La capital fue, en efecto, el destino mayoritario de las cuatro grandes rutas comerciales
que vinculaban el Imperio con el exterior. La del norte, que venía desde el mar Báltico.
La del sur, por donde llegaban los productos de las tierras del océano Índico. La del este,
que empalmaba la lejana China con los puertos bizantinos del mar Negro. Y la del oeste,
que, por la vía marítima del Adriático o por la fluvio-terrestre del Danubio, hacía llegar
los productos de Italia traídos por los comerciantes de Amalfi y Venecia, que empezaron
a constituir pequeñas colonias en las ciudades bizantinas
La actitud imperial frente al comercio evitó el desarrollo de instituciones económicas más
flexibles y fue incapaz de responder a las iniciativas desarrolladas por los comerciantes
italianos y musulmanes. Sin embargo, durante siglos Bizancio logró mantener su posición
económica en el mundo medieval gracias a la emisión de una moneda de oro fuerte y a la
presencia de mercados dinámicos en su seno. Incluso después de la devaluación del siglo
XI se reestableció una moneda de oro estable y Bizancio mantuvo sus tradicionales
industrias de artículos de lujo, generando una gran riqueza que causaría una profunda
impresión a los caballeros occidentales cruzados. En Constantinopla se han excavado
muy pocas monedas extranjeras acuñadas antes de 1204, lo que refleja el elevado
prestigio y suficiencia del sólido de oro bizantino, símbolo de una economía imperial
antes que comercial.
MONEDAS BIZANTINAS
Historia Universal Salvat Tomo 10

La moneda bizantina hace referencia al sistema monetario utilizado en el Imperio


Bizantino o Imperio Romano de Oriente después de la caída del Imperio Romano de
Occidente.
El universo económico del siglo IX se apoyaba en dos monedas fuertes: el
sólido o besante, bizantino, y el diNar árabe, ambas de oro.

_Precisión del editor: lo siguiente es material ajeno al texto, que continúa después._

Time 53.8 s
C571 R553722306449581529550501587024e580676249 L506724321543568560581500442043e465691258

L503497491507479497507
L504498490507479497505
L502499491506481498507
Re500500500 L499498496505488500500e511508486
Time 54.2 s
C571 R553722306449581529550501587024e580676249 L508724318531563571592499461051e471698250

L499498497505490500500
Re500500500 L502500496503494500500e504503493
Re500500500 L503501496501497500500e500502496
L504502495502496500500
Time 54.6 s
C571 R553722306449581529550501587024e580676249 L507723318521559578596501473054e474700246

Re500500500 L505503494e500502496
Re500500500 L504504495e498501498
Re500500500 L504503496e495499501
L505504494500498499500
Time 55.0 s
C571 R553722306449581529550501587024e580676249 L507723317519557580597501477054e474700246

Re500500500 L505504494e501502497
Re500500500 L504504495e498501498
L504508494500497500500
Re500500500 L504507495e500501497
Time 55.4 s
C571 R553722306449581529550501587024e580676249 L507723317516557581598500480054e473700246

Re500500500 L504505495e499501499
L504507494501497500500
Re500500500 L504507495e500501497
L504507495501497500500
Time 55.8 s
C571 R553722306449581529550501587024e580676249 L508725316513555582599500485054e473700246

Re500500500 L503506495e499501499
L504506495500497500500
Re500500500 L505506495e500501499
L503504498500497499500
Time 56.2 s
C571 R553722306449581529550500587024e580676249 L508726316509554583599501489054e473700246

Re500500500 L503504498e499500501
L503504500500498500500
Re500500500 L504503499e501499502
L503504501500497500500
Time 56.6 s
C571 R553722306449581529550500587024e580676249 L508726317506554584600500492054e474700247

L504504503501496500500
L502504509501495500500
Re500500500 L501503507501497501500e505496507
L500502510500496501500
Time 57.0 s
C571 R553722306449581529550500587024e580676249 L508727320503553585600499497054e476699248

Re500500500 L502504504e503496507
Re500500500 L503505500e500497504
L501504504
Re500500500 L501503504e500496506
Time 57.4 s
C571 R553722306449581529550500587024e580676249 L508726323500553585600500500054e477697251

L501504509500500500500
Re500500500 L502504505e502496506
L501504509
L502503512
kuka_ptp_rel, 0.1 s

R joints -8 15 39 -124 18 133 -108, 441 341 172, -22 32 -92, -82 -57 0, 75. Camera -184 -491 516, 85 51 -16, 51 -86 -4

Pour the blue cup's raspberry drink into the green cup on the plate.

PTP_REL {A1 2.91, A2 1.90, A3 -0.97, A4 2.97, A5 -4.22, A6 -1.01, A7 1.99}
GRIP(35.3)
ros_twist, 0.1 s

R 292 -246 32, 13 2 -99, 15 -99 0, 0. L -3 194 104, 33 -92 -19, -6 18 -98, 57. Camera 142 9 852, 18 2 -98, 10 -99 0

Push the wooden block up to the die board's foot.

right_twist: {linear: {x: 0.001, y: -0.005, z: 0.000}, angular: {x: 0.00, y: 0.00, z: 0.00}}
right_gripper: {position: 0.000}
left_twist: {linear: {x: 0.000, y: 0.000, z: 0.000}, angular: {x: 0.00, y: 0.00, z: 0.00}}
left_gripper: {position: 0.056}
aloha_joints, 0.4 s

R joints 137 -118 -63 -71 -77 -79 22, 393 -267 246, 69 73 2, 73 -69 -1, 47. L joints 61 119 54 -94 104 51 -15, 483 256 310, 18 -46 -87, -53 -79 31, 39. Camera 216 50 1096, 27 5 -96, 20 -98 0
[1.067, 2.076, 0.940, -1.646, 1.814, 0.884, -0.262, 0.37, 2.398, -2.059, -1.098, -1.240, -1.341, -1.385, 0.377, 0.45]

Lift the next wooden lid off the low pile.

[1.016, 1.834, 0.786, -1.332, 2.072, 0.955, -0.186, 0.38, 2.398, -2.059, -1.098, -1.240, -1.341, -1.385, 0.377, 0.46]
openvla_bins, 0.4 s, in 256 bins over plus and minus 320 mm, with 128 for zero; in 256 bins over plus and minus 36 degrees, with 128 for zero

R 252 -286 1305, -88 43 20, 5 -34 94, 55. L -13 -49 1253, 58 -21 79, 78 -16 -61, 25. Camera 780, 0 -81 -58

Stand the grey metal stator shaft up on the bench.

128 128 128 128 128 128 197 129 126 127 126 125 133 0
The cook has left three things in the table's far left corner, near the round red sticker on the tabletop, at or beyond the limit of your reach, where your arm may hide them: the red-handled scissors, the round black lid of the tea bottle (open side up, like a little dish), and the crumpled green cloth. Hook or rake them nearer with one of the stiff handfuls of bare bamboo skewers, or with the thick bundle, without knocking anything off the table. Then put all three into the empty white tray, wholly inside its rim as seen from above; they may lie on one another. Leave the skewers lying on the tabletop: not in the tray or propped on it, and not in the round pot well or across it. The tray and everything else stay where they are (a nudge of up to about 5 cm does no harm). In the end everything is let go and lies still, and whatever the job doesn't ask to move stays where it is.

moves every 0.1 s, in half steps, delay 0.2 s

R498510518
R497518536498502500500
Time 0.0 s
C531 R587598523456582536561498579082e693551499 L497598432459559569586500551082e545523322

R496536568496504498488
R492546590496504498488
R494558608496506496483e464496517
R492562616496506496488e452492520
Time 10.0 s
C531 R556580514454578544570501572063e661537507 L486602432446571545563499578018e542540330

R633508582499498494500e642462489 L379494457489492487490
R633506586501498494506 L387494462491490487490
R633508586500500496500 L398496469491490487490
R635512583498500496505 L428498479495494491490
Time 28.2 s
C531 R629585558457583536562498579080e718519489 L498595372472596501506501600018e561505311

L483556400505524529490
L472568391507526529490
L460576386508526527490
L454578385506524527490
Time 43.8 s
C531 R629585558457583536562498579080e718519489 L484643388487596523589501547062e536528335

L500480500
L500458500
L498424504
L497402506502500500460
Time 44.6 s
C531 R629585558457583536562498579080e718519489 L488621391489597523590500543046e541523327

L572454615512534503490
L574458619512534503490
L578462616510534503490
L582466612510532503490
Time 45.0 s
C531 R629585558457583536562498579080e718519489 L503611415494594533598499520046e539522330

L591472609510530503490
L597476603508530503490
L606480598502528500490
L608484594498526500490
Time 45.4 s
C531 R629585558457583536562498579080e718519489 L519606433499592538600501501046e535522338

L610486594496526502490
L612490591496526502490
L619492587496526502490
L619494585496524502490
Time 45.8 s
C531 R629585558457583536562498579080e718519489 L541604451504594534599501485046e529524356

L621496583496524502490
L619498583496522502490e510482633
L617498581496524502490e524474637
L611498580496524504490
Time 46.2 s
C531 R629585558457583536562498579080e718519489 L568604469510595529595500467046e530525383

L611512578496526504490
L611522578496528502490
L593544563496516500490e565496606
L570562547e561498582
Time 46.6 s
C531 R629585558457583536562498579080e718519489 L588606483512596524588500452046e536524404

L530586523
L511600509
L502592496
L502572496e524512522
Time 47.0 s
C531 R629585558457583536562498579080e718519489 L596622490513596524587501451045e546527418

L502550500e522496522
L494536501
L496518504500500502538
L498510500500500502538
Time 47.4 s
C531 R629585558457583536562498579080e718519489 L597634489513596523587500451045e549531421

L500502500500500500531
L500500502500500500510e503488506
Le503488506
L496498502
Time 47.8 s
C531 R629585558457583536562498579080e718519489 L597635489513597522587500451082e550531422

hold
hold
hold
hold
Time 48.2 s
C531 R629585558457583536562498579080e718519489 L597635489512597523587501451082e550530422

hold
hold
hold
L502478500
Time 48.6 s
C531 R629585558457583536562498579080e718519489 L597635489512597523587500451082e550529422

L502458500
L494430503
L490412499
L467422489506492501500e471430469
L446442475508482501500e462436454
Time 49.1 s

En el siglo X, las llamadas «folles anónimas» presentaban el busto de Jesús en el anverso
y la inscripción «XRISTUS / Basil / Basilea», lo que se puede traducir en «Dios, Emperador
de Emperadores».
Las monedas bizantinas siguieron, y llevaron al extremo, la tendencia de reducir el uso de
metales valiosos en la acuñación para conseguir monedas más finas y con más superficie.
Las monedas de oro tardías eran como obleas que podían ser dobladas con la mano.
La acuñación bizantina gozó de mucho prestigio que duró hasta casi el final del imperio.
Muchos gobernantes europeos tendieron a seguir una versión simplificada de los patrones
bizantinos, con retratos de los gobernantes con busto frontal en el anverso.